Gains in tech firm ABB India may sustain

ABB India’s March quarter results (Q1CY24) were led by strong margin performance.

Abb

Photograph: Courtesy, ABB

Revenue was, however, largely in line with estimates at Rs 3,080 crore (up 28 per cent Y-o-Y and up 12 per cent Q-o-Q).

The growth was across electrification (30 per cent Y-o-Y), process automation (73 per cent Y-o-Y) and robotics & motion (8 per cent Y-o-Y).

The gross margin at 40.2 per cent saw a healthy 390 basis points Y-o-Y (270 basis points Q-o-Q) expansion, led by better product mix, improved pricing power, higher share of services and exports, more localisation, and cost control.

Employee costs moved up due to salary revisions and headcount increase.

Other expenses as a percentage of sales were lower due to better operating leverage and a one-time tax refund.

Overall share of services rose to 16 per cent from 13 per cent in Q1CY23.

The operating profit margin was at record levels of 18.3 per cent (650 basis points higher Y-o-Y and 320 basis points Q-o-Q).

The large cash balance (Rs 5,040 crore) yielded 21 per cent growth Y-o-Y in other income.

This led to net profit growth of 87 per cent Y-o-Y at Rs 460 crore.

Order inflow was at Rs 3,610 crore (15 per cent Y-o-Y), while the order book stood at Rs 8,930 crore (25 per cent Y-o-Y).

While electrification and process automation saw strong order inflow, inflows declined Y-o-Y in motion and robotics.

Segment level margins improved across its businesses.

The margin outperformance is driven by operating leverage on higher volumes, good execution of cost cutting initiatives, price hikes to pass on inflation and cost increase, higher shares of service and export revenues, stable currency, and commodity price levels.

ABB India’s order inflow and revenues grew by 15 per cent and 28 per cent Y-o-Y, respectively, beating the global parent growth rates.

Orders were driven by continued demand growth in India, coupled with demand from group companies outside India as well as third-party customers outside India.

ABB is well positioned to benefit from private capex growth, industrial automation, PLI-led capex, global offshoring, improved energy demand, and technological advancements across user industries.

ABB India’s segmental margins have also surpassed the parent.

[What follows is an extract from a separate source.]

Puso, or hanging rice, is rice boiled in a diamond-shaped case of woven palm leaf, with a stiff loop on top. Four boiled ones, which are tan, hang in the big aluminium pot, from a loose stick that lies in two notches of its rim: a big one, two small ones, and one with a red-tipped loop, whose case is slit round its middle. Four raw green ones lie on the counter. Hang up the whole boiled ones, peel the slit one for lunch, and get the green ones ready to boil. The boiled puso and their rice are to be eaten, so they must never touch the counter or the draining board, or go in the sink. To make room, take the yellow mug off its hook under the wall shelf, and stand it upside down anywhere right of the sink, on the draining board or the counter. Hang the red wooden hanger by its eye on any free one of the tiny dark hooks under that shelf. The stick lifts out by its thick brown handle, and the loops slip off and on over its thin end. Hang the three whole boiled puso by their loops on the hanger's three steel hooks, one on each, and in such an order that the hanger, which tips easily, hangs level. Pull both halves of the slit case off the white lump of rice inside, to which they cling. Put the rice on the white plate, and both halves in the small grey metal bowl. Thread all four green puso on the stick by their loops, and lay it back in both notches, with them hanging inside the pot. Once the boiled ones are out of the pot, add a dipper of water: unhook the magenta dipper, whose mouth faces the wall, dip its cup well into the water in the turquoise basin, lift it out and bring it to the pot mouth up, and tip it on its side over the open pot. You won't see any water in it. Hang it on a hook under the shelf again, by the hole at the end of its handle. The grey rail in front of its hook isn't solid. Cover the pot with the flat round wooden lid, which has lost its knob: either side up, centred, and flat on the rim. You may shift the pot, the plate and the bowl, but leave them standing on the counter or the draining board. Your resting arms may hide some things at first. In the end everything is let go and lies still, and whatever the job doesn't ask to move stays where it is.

Management anticipates that increased demand for technologically superior solutions, coupled with the government’s focus on themes such as energy efficiency, decarbonisation, and digitalisation, will continue to significantly drive order momentum.

The growth areas could be the automotive sector, electronics, data centres, smart power and better penetration of Tier-II and Tier-III markets.

There’s room for further margin improvement as ABB is now one of the top five/ six players in segments, like electrification, automation, and data centres.

The improved product mix, higher services share, better operating leverage (despite nearly 8 per cent of sales going to the parent as royalty), IT fee, and group management fee.

The pass on of lower raw material prices and improved products will still be good for margins.

Revenue growth could be between 25 and 30 per cent in CY24 and CY25 with operating profit margins being maintained at above 17 per cent.

This would mean net profit growth at over 30 per cent in these two years.

The stock has zoomed by over 11 per cent since the results.

It is expensive for an engineering concern but ABB has historically been expensive due to its MNC parentage.

Analysts remain positive on the stock.